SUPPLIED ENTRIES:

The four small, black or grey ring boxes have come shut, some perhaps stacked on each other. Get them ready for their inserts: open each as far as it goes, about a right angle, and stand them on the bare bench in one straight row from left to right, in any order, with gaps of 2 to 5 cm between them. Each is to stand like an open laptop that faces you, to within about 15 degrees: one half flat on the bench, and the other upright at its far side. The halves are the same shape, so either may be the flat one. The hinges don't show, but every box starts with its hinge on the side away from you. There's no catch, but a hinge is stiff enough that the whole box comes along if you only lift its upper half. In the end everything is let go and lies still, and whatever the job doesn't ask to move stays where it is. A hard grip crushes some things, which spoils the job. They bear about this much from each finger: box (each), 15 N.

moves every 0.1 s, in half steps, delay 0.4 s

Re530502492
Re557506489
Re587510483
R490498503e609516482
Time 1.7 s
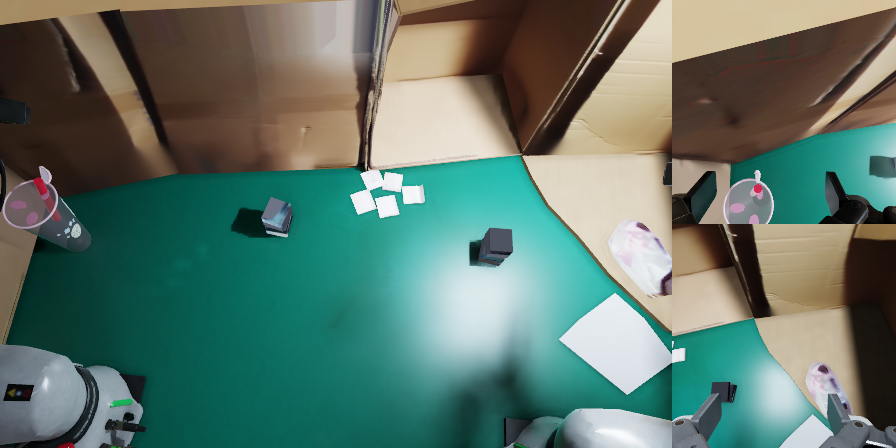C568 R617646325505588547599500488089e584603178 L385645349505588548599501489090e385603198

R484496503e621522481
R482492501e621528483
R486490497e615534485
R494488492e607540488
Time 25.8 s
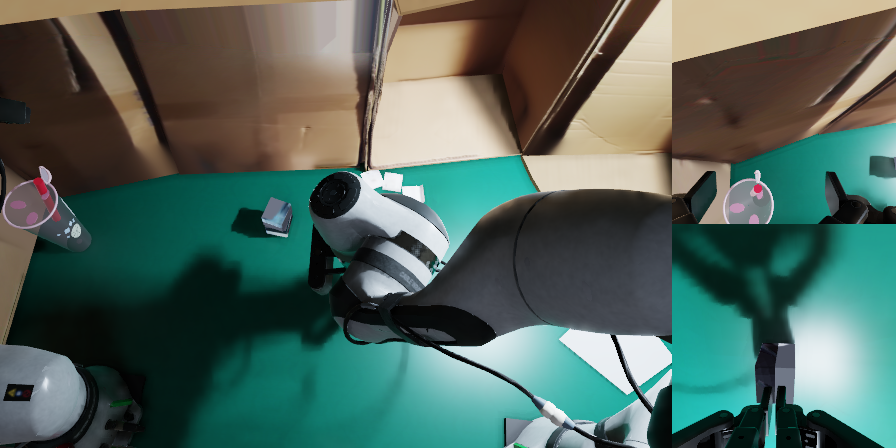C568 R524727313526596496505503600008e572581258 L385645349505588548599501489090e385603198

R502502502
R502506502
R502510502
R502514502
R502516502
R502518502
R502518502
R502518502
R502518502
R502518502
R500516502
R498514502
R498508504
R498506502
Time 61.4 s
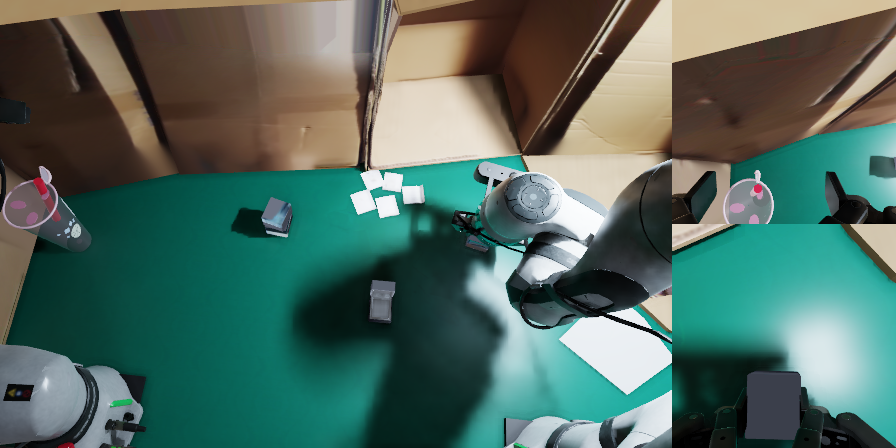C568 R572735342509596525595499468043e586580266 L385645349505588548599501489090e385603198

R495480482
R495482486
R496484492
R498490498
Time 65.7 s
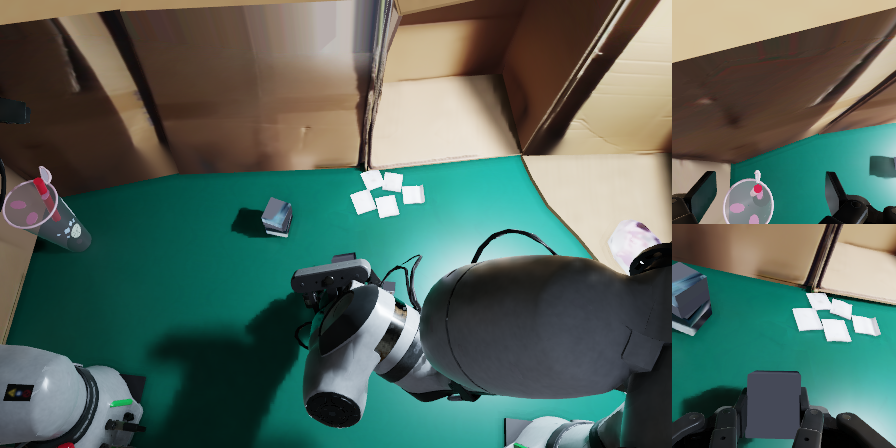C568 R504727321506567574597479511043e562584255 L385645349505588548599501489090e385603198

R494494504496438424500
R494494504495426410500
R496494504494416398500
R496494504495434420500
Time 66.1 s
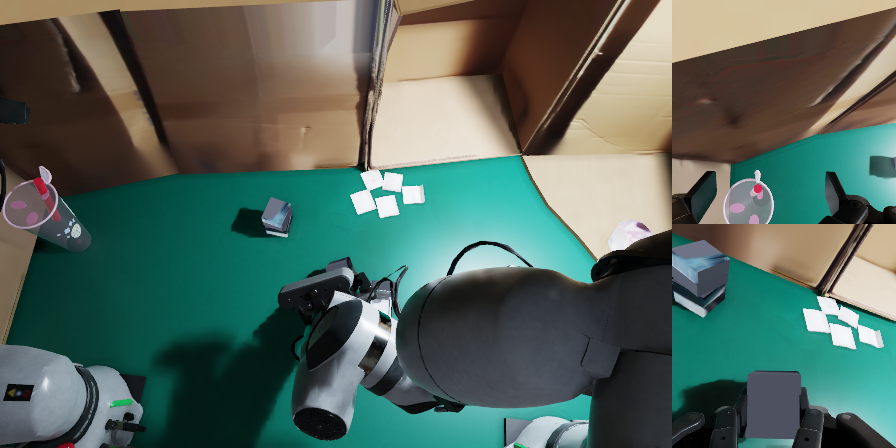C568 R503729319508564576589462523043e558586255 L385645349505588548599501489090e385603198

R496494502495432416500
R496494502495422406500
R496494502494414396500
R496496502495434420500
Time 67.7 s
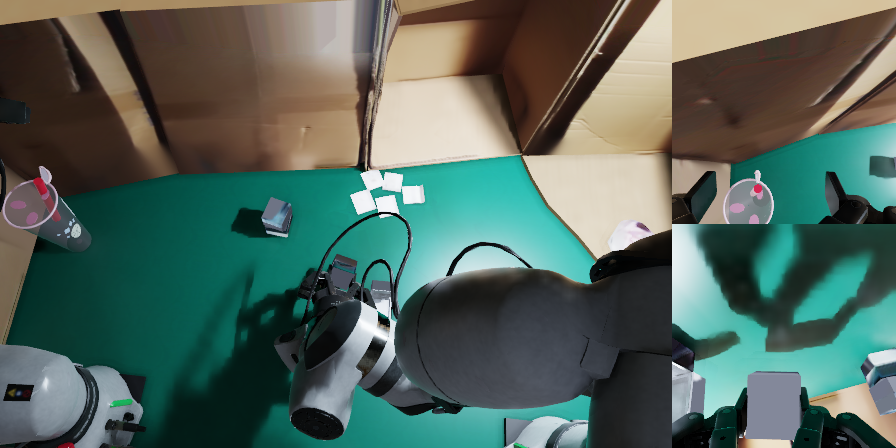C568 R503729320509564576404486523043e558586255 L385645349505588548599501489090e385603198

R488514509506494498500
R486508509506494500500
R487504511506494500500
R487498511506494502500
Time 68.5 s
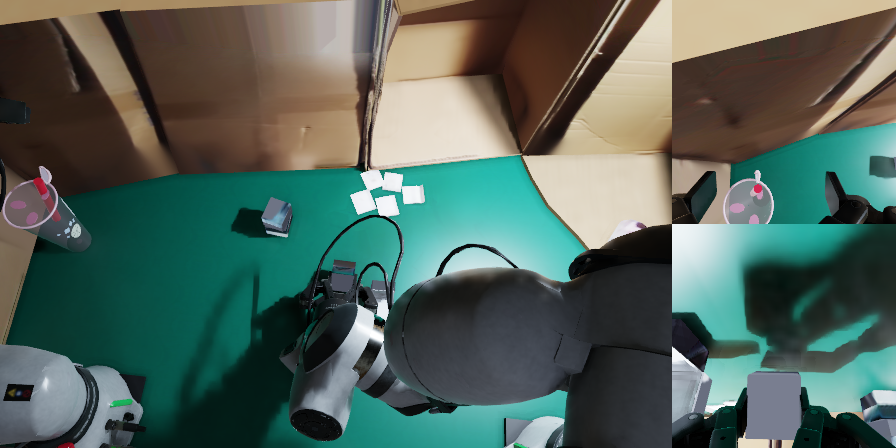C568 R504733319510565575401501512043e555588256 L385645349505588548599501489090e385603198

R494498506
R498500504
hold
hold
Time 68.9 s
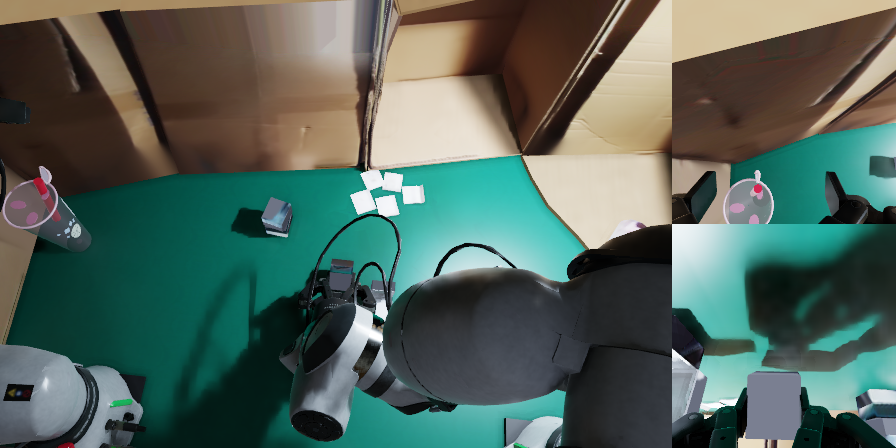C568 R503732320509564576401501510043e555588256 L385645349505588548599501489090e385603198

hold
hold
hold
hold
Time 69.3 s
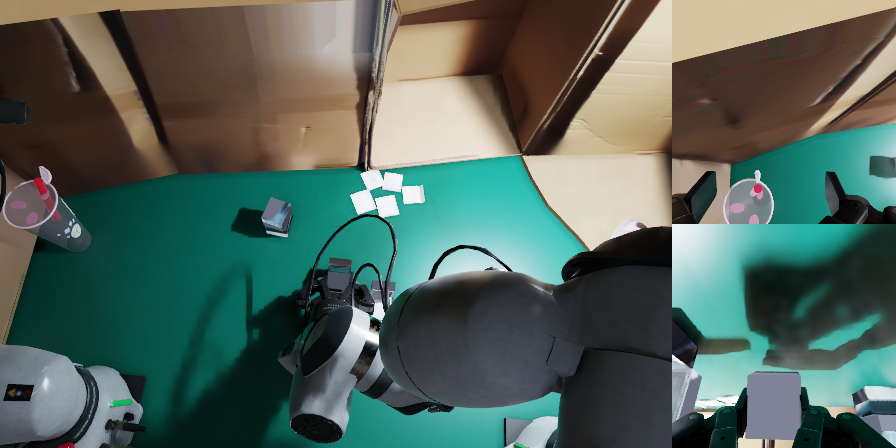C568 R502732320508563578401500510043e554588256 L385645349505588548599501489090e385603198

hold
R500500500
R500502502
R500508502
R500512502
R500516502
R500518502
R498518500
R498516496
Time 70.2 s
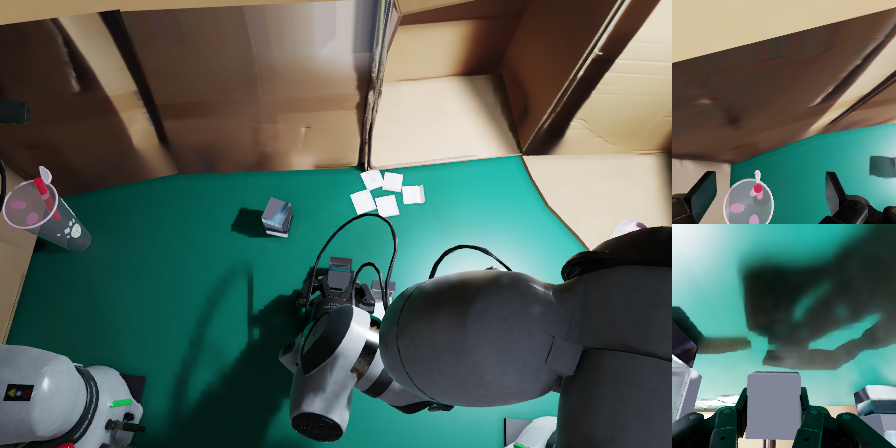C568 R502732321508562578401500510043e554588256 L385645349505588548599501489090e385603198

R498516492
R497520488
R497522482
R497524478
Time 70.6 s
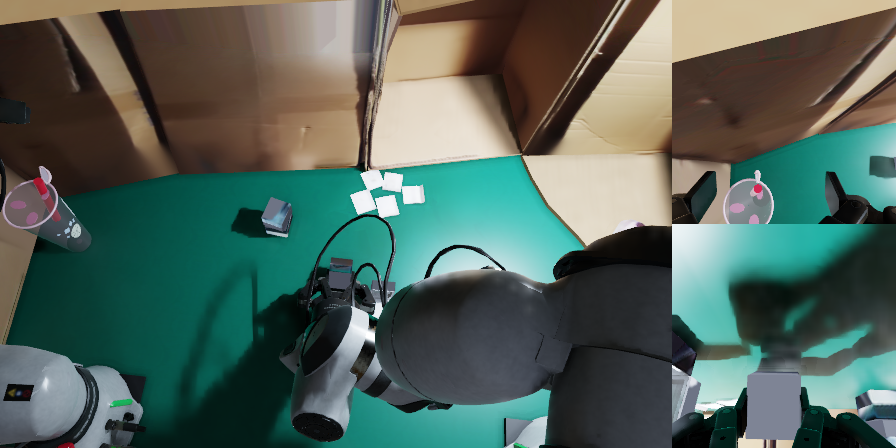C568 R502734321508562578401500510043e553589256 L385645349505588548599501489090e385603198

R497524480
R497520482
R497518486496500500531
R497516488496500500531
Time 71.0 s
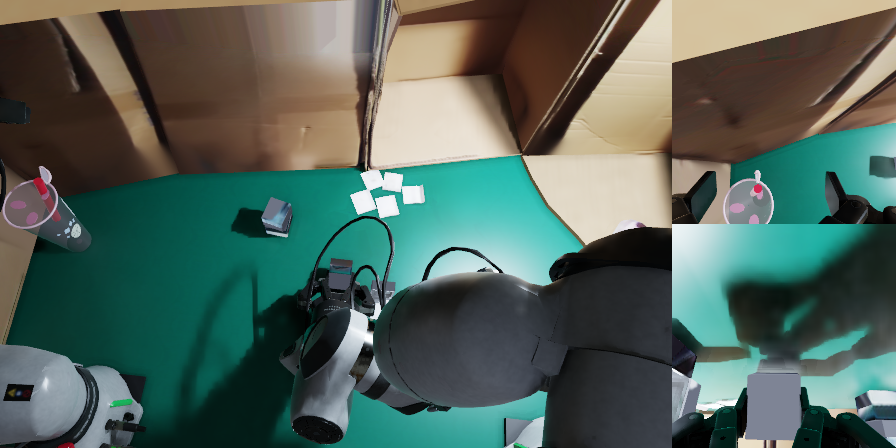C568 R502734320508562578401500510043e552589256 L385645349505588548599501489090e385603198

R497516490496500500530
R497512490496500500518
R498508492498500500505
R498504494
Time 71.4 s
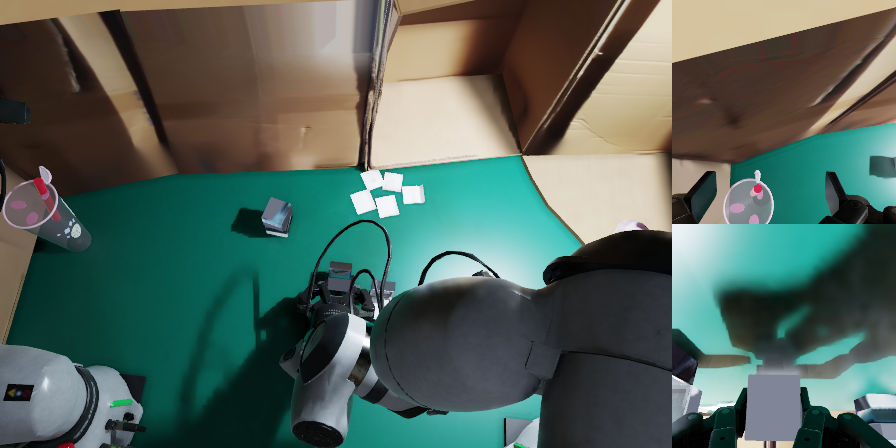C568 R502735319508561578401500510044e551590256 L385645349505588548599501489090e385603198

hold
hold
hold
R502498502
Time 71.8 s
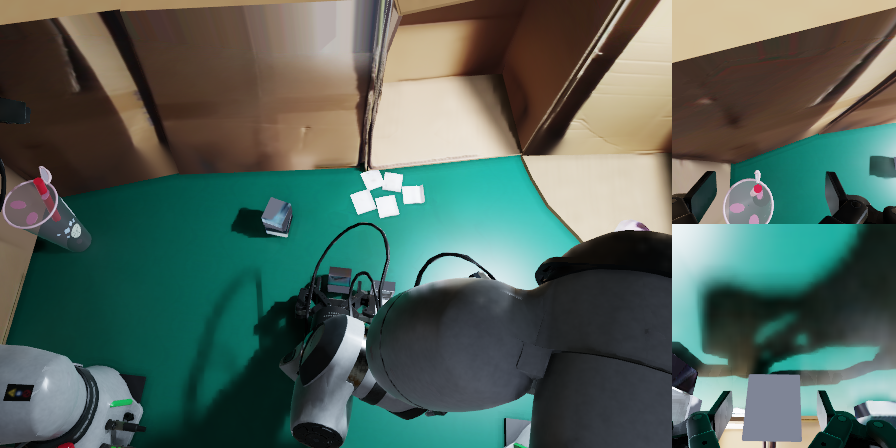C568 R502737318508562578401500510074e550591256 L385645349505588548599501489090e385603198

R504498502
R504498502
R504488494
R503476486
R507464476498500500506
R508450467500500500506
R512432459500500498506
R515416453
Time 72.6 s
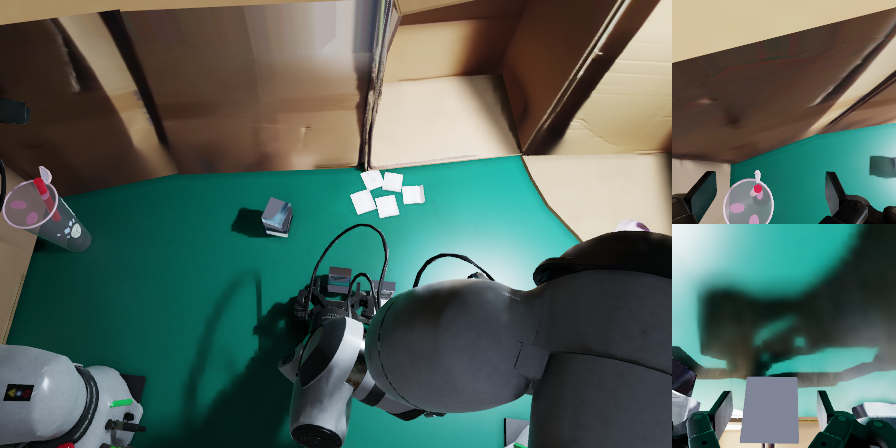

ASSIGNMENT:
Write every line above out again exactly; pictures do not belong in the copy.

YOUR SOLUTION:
The four small, black or grey ring boxes have come shut, some perhaps stacked on each other. Get them ready for their inserts: open each as far as it goes, about a right angle, and stand them on the bare bench in one straight row from left to right, in any order, with gaps of 2 to 5 cm between them. Each is to stand like an open laptop that faces you, to within about 15 degrees: one half flat on the bench, and the other upright at its far side. The halves are the same shape, so either may be the flat one. The hinges don't show, but every box starts with its hinge on the side away from you. There's no catch, but a hinge is stiff enough that the whole box comes along if you only lift its upper half. In the end everything is let go and lies still, and whatever the job doesn't ask to move stays where it is. A hard grip crushes some things, which spoils the job. They bear about this much from each finger: box (each), 15 N.

moves every 0.1 s, in half steps, delay 0.4 s

Re530502492
Re557506489
Re587510483
R490498503e609516482
Time 1.7 s
C568 R617646325505588547599500488089e584603178 L385645349505588548599501489090e385603198

R484496503e621522481
R482492501e621528483
R486490497e615534485
R494488492e607540488
Time 25.8 s
C568 R524727313526596496505503600008e572581258 L385645349505588548599501489090e385603198

R502502502
R502506502
R502510502
R502514502
R502516502
R502518502
R502518502
R502518502
R502518502
R502518502
R500516502
R498514502
R498508504
R498506502
Time 61.4 s
C568 R572735342509596525595499468043e586580266 L385645349505588548599501489090e385603198

R495480482
R495482486
R496484492
R498490498
Time 65.7 s
C568 R504727321506567574597479511043e562584255 L385645349505588548599501489090e385603198

R494494504496438424500
R494494504495426410500
R496494504494416398500
R496494504495434420500
Time 66.1 s
C568 R503729319508564576589462523043e558586255 L385645349505588548599501489090e385603198

R496494502495432416500
R496494502495422406500
R496494502494414396500
R496496502495434420500
Time 67.7 s
C568 R503729320509564576404486523043e558586255 L385645349505588548599501489090e385603198

R488514509506494498500
R486508509506494500500
R487504511506494500500
R487498511506494502500
Time 68.5 s
C568 R504733319510565575401501512043e555588256 L385645349505588548599501489090e385603198

R494498506
R498500504
hold
hold
Time 68.9 s
C568 R503732320509564576401501510043e555588256 L385645349505588548599501489090e385603198

hold
hold
hold
hold
Time 69.3 s
C568 R502732320508563578401500510043e554588256 L385645349505588548599501489090e385603198

hold
R500500500
R500502502
R500508502
R500512502
R500516502
R500518502
R498518500
R498516496
Time 70.2 s
C568 R502732321508562578401500510043e554588256 L385645349505588548599501489090e385603198

R498516492
R497520488
R497522482
R497524478
Time 70.6 s
C568 R502734321508562578401500510043e553589256 L385645349505588548599501489090e385603198

R497524480
R497520482
R497518486496500500531
R497516488496500500531
Time 71.0 s
C568 R502734320508562578401500510043e552589256 L385645349505588548599501489090e385603198

R497516490496500500530
R497512490496500500518
R498508492498500500505
R498504494
Time 71.4 s
C568 R502735319508561578401500510044e551590256 L385645349505588548599501489090e385603198

hold
hold
hold
R502498502
Time 71.8 s
C568 R502737318508562578401500510074e550591256 L385645349505588548599501489090e385603198

R504498502
R504498502
R504488494
R503476486
R507464476498500500506
R508450467500500500506
R512432459500500498506
R515416453
Time 72.6 s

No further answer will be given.